Os Estados Unidos alegaram que não estavam em condições de aderir ao pedido da União Europeia, porque a nova diretiva ainda carecia de qualquer fundamento científico, já que uma série de estudos teria concluído não haver um aumento de risco para a saúde a partir do consumo de carne de animais tratados com hormônios promotores de crescimento e, como tal, não poderia ser justificada nos termos do Acordo SPS. O Canadá da mesma forma afirmou que não estava em condições de aderir ao pedido e que nas discussões com a União Europeia quanto à nova diretiva, teria discordado da avaliação de risco apresentada, pois não teria nenhuma base científica.

A União Europeia, em face do desacordo entre as Partes, solicitou que a questão fosse remetida para a negociação multilateral, a fim de determinar se a nova diretiva estava em conformidade com as decisões da OSC, como já havia ocorrido em casos semelhantes no passado, recorrendo ao art. 21.5 do ESC, e que estava pronta para iniciar os procedimentos multilaterais com os Estados Unidos e o Canadá.

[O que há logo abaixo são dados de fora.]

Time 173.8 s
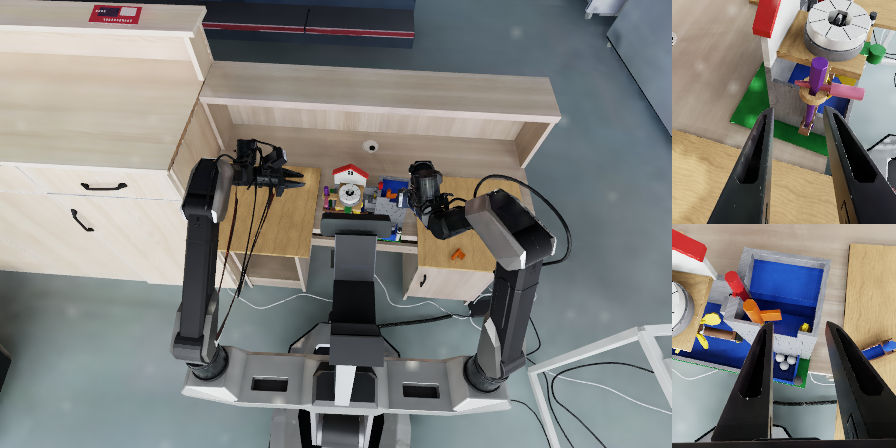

O Canadá declarou que, embora tenha apresentado uma sugestão para discussões bilaterais, a União Europeia não tinha respondido a sua sugestão, continuando aberto para discussões, mas que não haveria base para remoção de suas medidas de retaliação. Os Estados Unidos declararam que não havia uma forma de adequar a diretiva europeia às recomendações do OSC e, no que se refere à negociação multilateral, que estariam prontos para enfrentar a questão conjuntamente com outras questões pendentes relacionadas ao embargo à carne americana (OMC, DS 26).

Em 22 de dezembro de 2008, a União Europeia solicitou consultas ao abrigo do artigo 21.5 do ESC com os Estados Unidos e o Canadá; em 16 de janeiro de 2009, os Estados Unidos pediram para participar das consultas solicitadas pelo Canadá; e em 19 de janeiro de 2009 o Canadá pediu para participar das consultas solicitadas pelos Estados Unidos, não existindo ainda uma solução final para o litígio.

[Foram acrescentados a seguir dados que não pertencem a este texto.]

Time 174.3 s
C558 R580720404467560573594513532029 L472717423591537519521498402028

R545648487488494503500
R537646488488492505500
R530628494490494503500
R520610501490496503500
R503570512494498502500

De qualquer forma, mesmo com a decisão do OSC contrária às medidas de proteção à saúde adotadas pela União Europeia, ficou claro que as mesmas seriam válidas, se estivessem fundamentadas em relatórios de risco e em padrões internacionais.

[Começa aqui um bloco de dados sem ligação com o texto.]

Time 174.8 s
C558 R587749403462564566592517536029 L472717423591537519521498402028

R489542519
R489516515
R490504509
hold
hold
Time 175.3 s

Este caso é emblemático porque foi o primeiro caso em que o princípio da precaução foi enfrentado pelo OSC e, ainda que a medida europeia tenha sido considerada carente de fundamentação científica, foi aceito como argumento do Membro em controvérsia. Conforme ressalva CRETELLA NETO (2003, p. 237-238), será preciso um número maior de

controvérsias submetidas ao OSC para que se possa estabelecer uma conclusão definitiva quanto ao acolhimento ou não do princípio da precaução pelo OSC. O que ocorreu no caso foi a condenação da União Europeia pela proibição à importação de carne bovina proveniente de plantel tratado com hormônios pelo fato de não ter sido capaz de produzir prova científica irrefutável dos danos causados pelos resíduos a seres humanos que a consumissem. Caso um único órgão científico de reputação internacional tivesse validado os argumentos da União Europeia, com grande probabilidade o resultado da controvérsia seria diferente, e o princípio da precaução poderia ser considerado como aceito pelo OSC.

Para NEUMAYER (2004, p. 6), a incorporação do princípio da precaução pelas regras da OMC é fundamentalmente insatisfatória, principalmente porque o princípio da precaução somente é encontrado em um acordo do ordenamento da OMC que é o acordo SPS, dificultando seriamente a atuação dos Membros quando as medidas restritivas ao comércio para a proteção do meio ambiente e da saúde humana precisam ser justificadas fora dos limites deste acordo. A consequência deste insatisfatório tratamento da incerteza científica perante os acordos da OMC é que sua jurisprudência tornou-se contaminada por decisões que parecem insensíveis ao meio ambiente e à saúde humana, tal como ocorreu neste caso julgado pelo Órgão de Apelação, ao decidir que a proibição à importação de carne tratada com hormônios incorreu em violação às regras da OMC, mesmo tendo a proibição sido estendida de maneira equânime aos produtores nacionais.